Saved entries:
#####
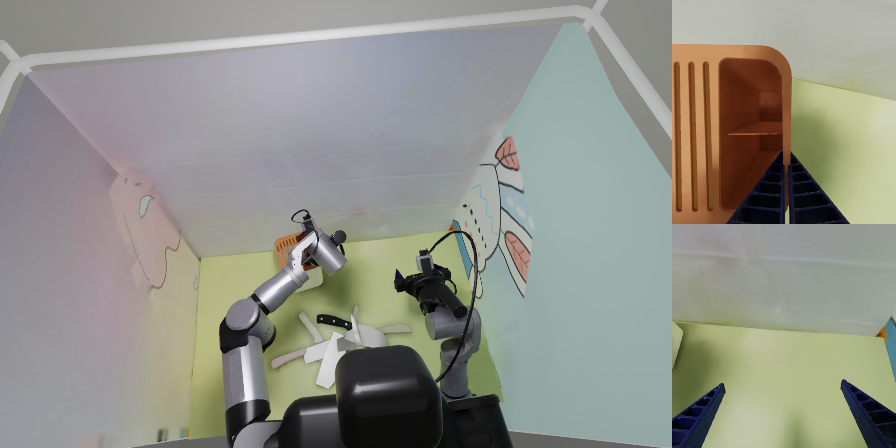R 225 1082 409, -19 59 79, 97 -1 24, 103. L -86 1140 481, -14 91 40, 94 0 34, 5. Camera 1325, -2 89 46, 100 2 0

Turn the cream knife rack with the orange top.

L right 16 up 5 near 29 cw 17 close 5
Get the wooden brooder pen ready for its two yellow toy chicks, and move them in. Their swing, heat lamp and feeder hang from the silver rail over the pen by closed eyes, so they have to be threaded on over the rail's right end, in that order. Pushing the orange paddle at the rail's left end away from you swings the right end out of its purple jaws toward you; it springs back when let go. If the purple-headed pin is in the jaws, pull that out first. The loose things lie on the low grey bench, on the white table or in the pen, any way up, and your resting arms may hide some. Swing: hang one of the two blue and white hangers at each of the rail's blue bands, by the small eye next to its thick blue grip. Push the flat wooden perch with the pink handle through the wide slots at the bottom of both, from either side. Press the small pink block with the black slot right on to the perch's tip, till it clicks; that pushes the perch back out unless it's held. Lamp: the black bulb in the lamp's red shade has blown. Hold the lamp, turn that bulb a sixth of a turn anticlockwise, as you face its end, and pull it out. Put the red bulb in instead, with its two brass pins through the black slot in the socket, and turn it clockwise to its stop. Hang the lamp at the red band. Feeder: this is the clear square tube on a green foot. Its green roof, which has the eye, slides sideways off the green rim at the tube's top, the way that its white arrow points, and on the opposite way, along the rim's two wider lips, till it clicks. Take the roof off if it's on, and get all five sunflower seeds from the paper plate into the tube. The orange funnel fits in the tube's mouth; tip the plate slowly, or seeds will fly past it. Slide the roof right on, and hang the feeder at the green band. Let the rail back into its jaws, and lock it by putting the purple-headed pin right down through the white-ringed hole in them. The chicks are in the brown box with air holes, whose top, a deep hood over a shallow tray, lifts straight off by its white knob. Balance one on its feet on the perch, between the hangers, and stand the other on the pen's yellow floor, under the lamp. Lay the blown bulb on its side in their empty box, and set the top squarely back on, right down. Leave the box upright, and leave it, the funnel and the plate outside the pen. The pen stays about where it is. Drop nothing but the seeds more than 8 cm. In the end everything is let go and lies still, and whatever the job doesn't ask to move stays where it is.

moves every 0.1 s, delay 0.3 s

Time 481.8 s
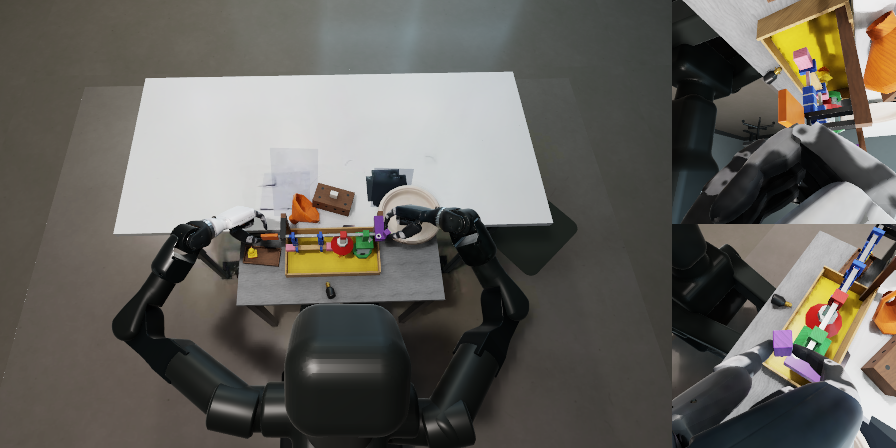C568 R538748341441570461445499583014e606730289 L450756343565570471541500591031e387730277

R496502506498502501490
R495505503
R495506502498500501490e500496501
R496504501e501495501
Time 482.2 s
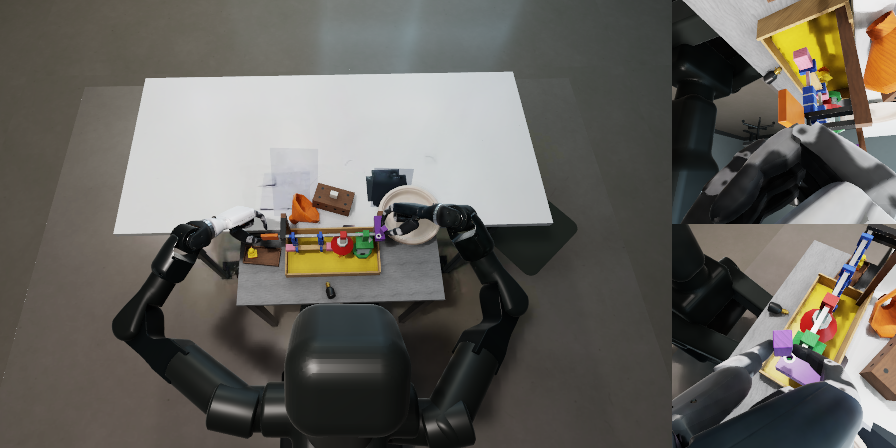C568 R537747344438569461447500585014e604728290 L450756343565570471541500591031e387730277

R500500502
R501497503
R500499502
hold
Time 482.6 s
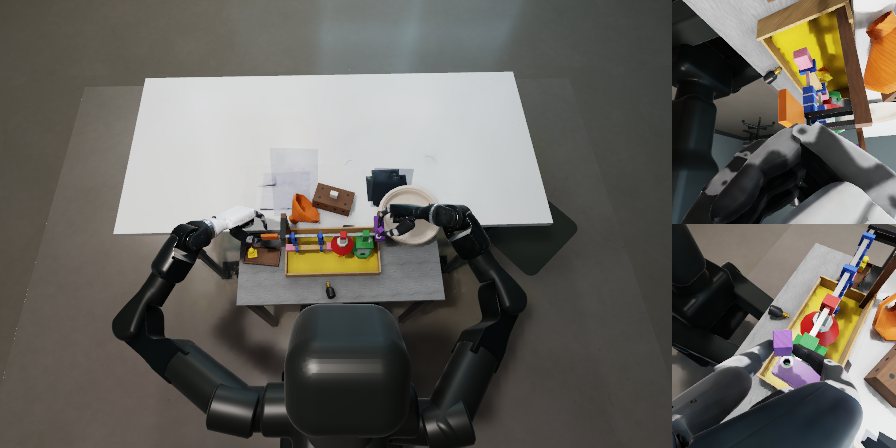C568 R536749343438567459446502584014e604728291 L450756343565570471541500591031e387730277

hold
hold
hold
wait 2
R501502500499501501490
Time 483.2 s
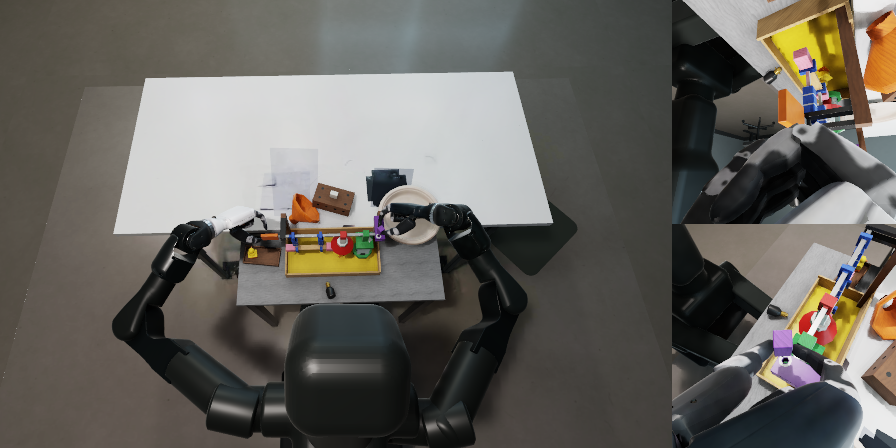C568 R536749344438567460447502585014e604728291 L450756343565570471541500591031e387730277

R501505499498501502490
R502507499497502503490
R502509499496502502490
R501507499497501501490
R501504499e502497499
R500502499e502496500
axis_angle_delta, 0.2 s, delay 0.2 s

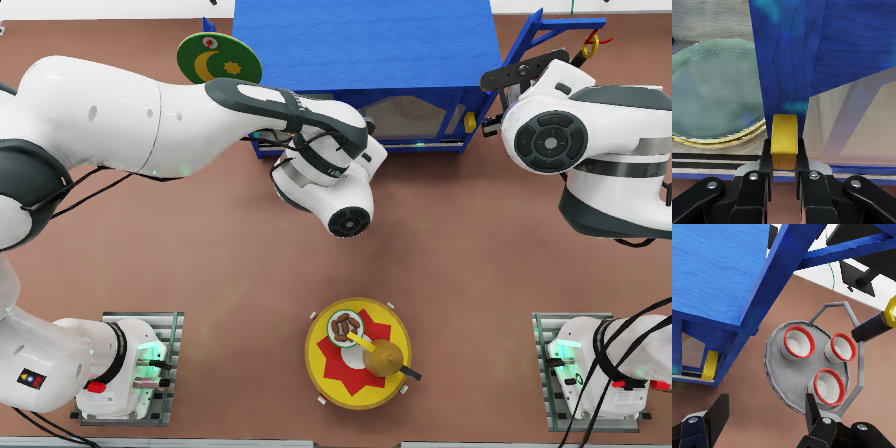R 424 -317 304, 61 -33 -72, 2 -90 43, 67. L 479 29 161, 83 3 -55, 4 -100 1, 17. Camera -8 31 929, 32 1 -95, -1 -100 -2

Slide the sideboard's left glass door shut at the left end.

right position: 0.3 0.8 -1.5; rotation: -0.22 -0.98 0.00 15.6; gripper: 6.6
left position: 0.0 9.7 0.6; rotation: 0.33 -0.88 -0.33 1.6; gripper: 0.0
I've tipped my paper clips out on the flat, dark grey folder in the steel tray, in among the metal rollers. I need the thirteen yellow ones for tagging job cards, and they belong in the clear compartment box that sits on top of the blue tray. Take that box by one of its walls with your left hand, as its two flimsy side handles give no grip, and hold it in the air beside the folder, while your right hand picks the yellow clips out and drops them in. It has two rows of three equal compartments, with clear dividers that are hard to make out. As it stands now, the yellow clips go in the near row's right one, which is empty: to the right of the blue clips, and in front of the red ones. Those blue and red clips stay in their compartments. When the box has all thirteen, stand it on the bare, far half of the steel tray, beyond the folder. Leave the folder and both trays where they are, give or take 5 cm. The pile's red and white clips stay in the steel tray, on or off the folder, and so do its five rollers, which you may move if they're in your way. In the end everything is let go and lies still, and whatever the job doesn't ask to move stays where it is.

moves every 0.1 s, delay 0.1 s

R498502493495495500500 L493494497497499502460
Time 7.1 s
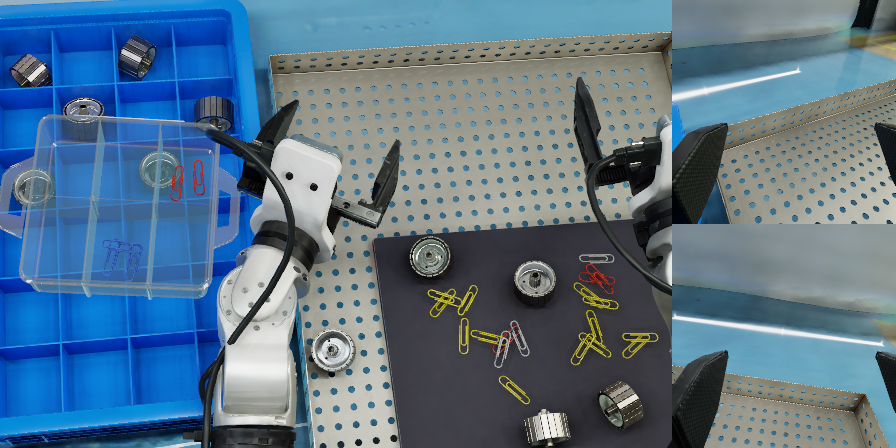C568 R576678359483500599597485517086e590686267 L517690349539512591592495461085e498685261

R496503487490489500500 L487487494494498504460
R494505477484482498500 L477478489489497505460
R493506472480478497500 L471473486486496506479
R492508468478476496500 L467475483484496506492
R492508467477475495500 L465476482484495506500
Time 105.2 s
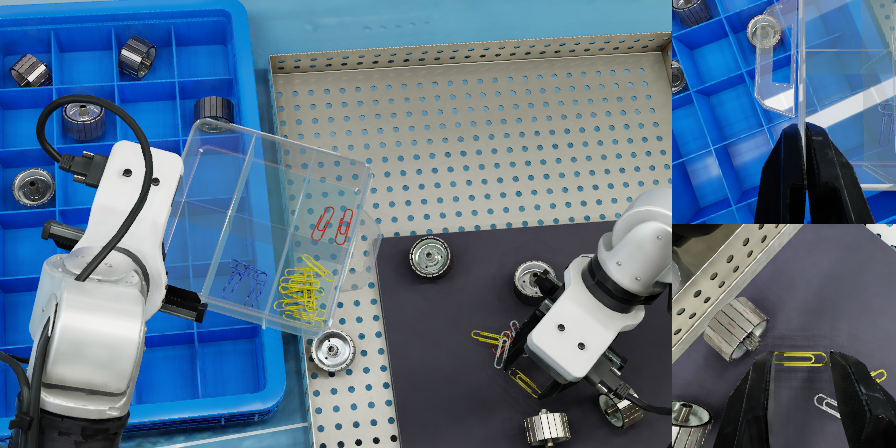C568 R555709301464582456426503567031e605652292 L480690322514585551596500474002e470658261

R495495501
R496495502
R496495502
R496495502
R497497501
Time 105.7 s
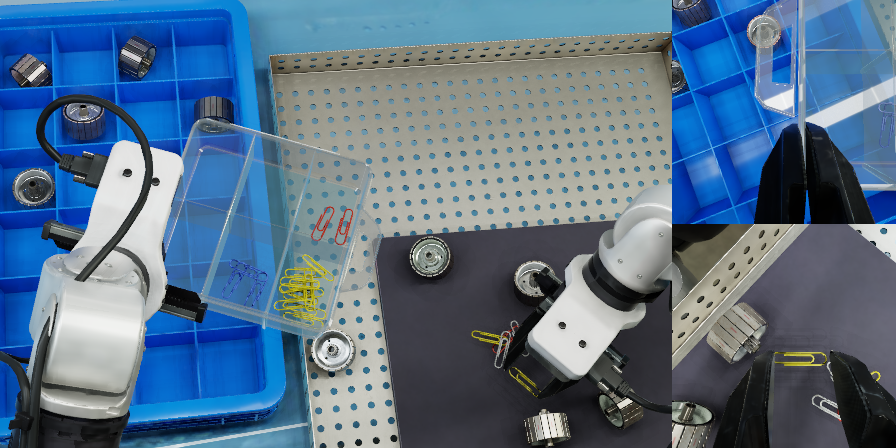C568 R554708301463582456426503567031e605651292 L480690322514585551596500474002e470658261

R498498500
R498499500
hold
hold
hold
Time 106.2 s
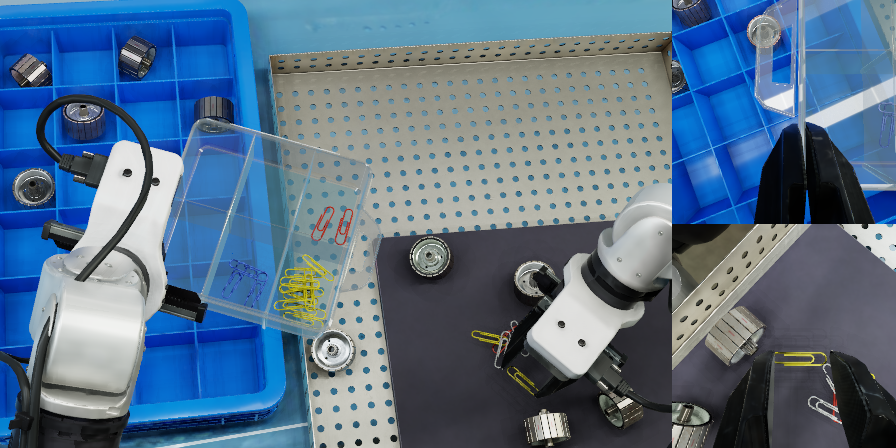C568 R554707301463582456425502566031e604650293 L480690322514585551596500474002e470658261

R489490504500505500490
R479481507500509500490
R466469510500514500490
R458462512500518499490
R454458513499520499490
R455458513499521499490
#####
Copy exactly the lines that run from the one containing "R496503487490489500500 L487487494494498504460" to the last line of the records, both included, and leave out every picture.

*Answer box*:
R496503487490489500500 L487487494494498504460
R494505477484482498500 L477478489489497505460
R493506472480478497500 L471473486486496506479
R492508468478476496500 L467475483484496506492
R492508467477475495500 L465476482484495506500
Time 105.2 s
C568 R555709301464582456426503567031e605652292 L480690322514585551596500474002e470658261

R495495501
R496495502
R496495502
R496495502
R497497501
Time 105.7 s
C568 R554708301463582456426503567031e605651292 L480690322514585551596500474002e470658261

R498498500
R498499500
hold
hold
hold
Time 106.2 s
C568 R554707301463582456425502566031e604650293 L480690322514585551596500474002e470658261

R489490504500505500490
R479481507500509500490
R466469510500514500490
R458462512500518499490
R454458513499520499490
R455458513499521499490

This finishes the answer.